The Unknown Beloved(112)
“Caught who, Molly?”
“The Butcher!”
“Now why would you think I had anything to do with that?”
“Eliot Ness was here, brother. He was here for an hour, and he gave you a box of files. Eliot Ness is in Cleveland now. He has some job as a bigwig police commissioner or some such thing. And why else, in God’s name, would you have gone to Cleveland?”
“Why indeed?” he muttered.
“So . . . have you caught him?”
“In a way,” he sighed, deciding it did no good to deny his involvement when Molly had it all figured out.
She frowned. “What way is that?”
“The case is . . . closed. For me, it is closed. I have another assignment.”
“Another assignment here? That surprises me,” she said, concern furrowing her brow. “I thought Chicago wasn’t safe for you.”
“The anniversary of the massacre is in a couple of weeks.” That wasn’t anything Molly wouldn’t know. Ten people had been killed and a number seriously injured on Memorial Day in Chicago last year when hundreds of sympathizers at a steelworkers’ strike clashed with police. “Roosevelt is worried about the steel industry with war coming. He’s been giving the union what it wants, but I’m guessing the Treasury Department wants to make sure the money is going where it’s supposed to be going.”
“Do you really think war is coming?” Molly said.

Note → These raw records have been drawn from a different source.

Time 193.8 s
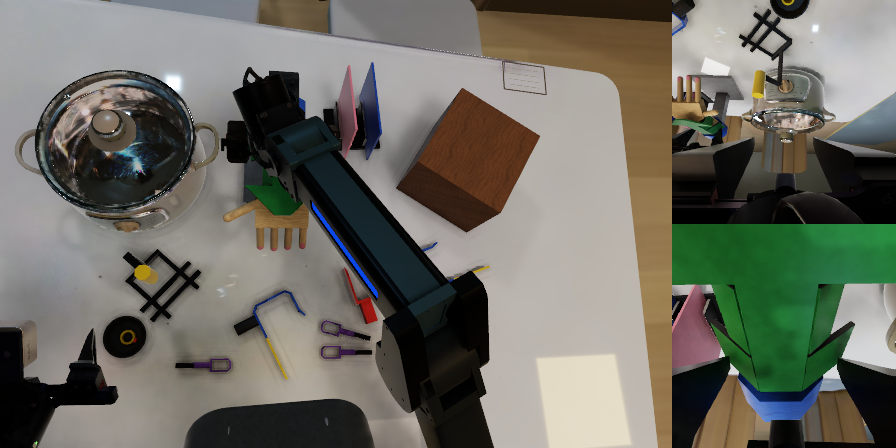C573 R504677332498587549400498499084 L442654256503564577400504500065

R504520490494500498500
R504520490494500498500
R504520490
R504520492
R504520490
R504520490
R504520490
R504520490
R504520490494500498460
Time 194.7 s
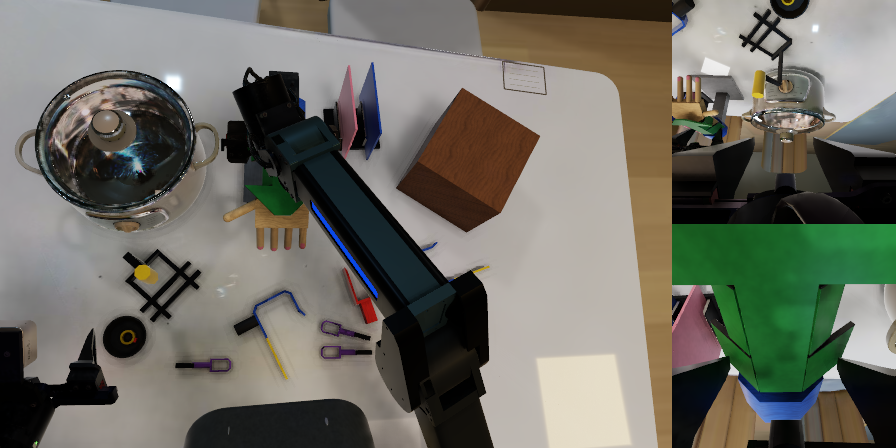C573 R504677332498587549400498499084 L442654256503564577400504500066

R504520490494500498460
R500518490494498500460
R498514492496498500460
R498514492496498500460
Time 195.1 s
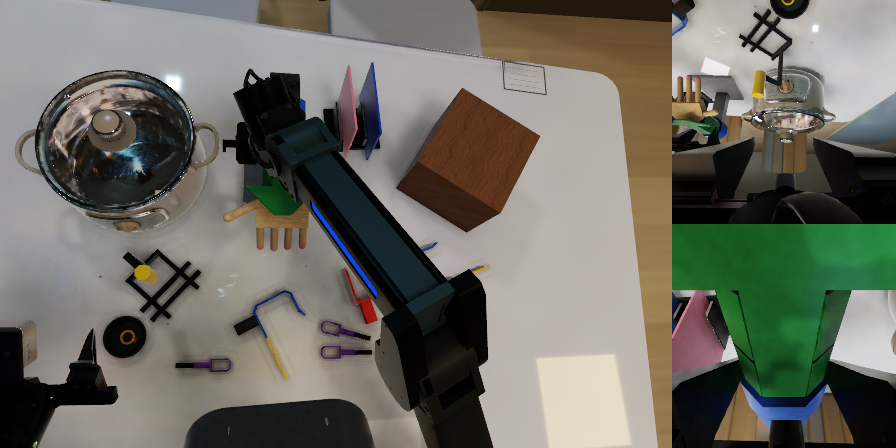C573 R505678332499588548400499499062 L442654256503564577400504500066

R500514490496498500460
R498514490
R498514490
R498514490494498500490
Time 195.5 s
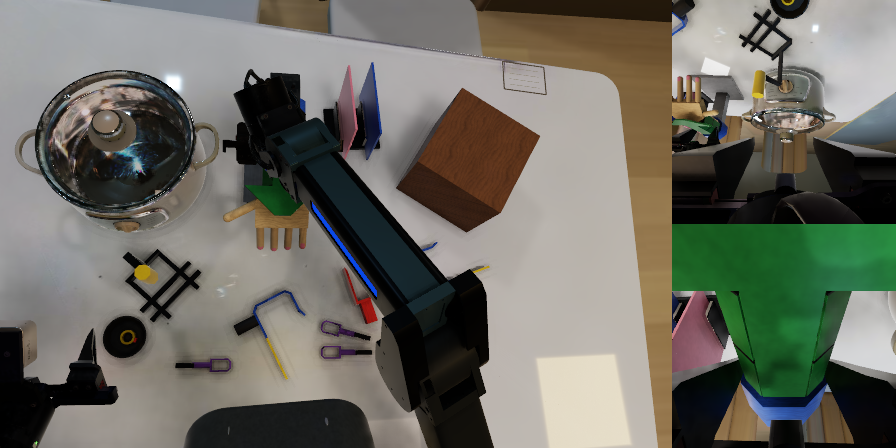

“Whether the US gets involved with the fighting or not, we’ll still be supplying weapons, ships, and planes. War is big business, and America wants its cut.”
“You’re quite the cynic, Michael Francis Malone.”
“Yes. I am. But I’m also right.” He heaved himself up from the table. “Can I stay here for a few days? Until I know what’s what?”
“Of course you can. Sean and I are bored out of our minds. At least your gloom is new.”
“Ha.” He paused by the telephone in the hallway and looked down at it, thinking of Dani. Molly was still watching him.
“Are you all right, little brother?” Molly asked softly. So she had noticed.
“I’m the same as I ever was, Molly girl,” he responded and turned away from the telephone. He would call tomorrow.
“Hmm. That’s what I was afraid of,” Molly muttered. He didn’t acknowledge her teasing but proceeded toward the bottom of the stairs where his bag sat waiting.
27
Neither of them were equipped to handle a prolonged goodbye. But whether from kindness or cowardice, in the days that followed, Dani bounced between anger and disappointment like a yo-yo on a string. There was work to do, always work to do, and she was grateful for the demands that kept her from curling up like Charlie and refusing to move.
The grief was not unlike the grief she’d felt when her parents died, and that surprised her. She’d been left behind then too, though not by choice.
Malone had left her by choice.
She wasn’t sure what that said about her or him. Maybe it said nothing at all, and maybe it said everything. He loved her. Surprisingly, she did not doubt that. He loved her as greedily and obsessively as she loved him. His mouth, his hands, his eyes, his attention had all matched hers, and she’d felt the truth of it in his clothes. What Michael did not have was courage.
Her anger would always flare with that thought, but then her compassion would drag it down again. “Courage” was not the right word.
Michael was not a man of weak character or selfish intentions, and a man who worked undercover in Al Capone’s circle for eighteen months was not short on mettle. It was not courage he lacked. She suspected it was confidence. He’d never recovered the faith to love again, with all that love demanded. That he’d fallen for her at all was miraculous. That he’d admitted it was yet another wonder.
If they’d had more time, he might have allowed himself to wade deeper, to swim farther, and not panic when he could no longer touch the bottom. If they’d had more time, he might have found the faith in himself—and her—to stay.
But the taskmaster had called, tugging the leash he’d been on for fifteen years, and he’d been dragged back to dry land. She was still treading water, hoping he would return.
Some days were easier than others, and she floated. Other days she felt like she was riding an anchor to the ocean floor. She knew she would have to wade back to shore sooner or later to face the prospect that the love he’d given her was all the love she was going to get.
But she had so much more to give him. She had so much more to give. And that kept her standing in the surf, looking out to sea.
For the first few days after he left, Lenka kept asking if she’d heard from him and when he was going to call. When he finally did, she’d demanded to know every word of the conversation. But Zuzana must have scolded her, for she stopped bringing him up.
The warmer weather meant less death from exposure but quicker decomposition, and without Michael’s help, her work at the morgue was suddenly intolerable. Smells were stronger as the days grew longer. Every day, at least one body was too ripe to touch or wash. She would write a few meaningless words—a line by Dickinson that she loved or a bit of scripture—and tuck the papers in soiled pockets and fill out her forms. She hated when she could do nothing for the dead but make a notation on a ledger no one would likely ever read.